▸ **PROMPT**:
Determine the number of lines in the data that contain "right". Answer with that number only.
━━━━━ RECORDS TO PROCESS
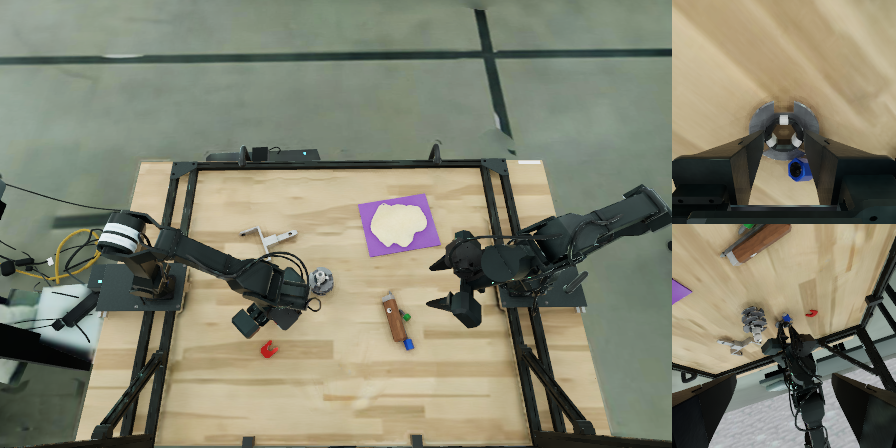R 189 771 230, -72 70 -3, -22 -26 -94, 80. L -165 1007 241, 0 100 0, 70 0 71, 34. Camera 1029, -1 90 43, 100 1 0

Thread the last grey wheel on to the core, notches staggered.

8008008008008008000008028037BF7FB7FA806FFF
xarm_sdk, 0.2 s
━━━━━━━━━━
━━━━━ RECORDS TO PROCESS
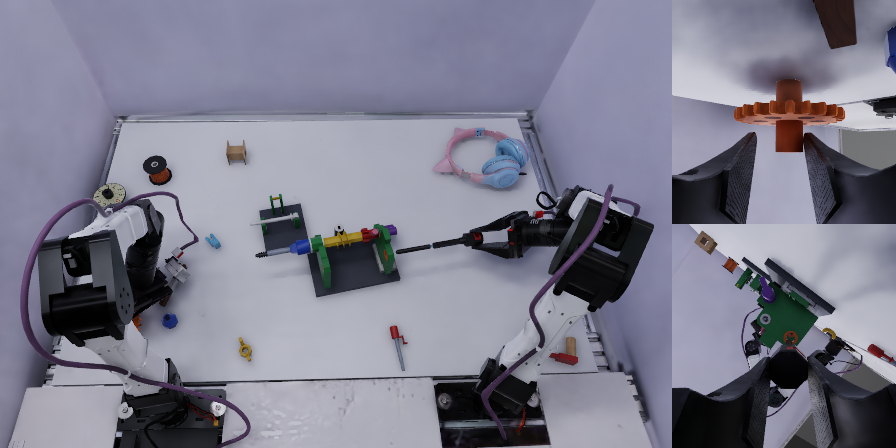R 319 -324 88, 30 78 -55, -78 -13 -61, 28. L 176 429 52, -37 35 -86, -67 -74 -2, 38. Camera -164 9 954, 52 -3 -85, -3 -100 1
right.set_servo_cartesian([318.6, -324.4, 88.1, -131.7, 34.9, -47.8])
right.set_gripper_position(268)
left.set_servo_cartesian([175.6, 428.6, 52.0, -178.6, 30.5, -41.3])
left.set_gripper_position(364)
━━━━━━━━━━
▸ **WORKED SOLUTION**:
2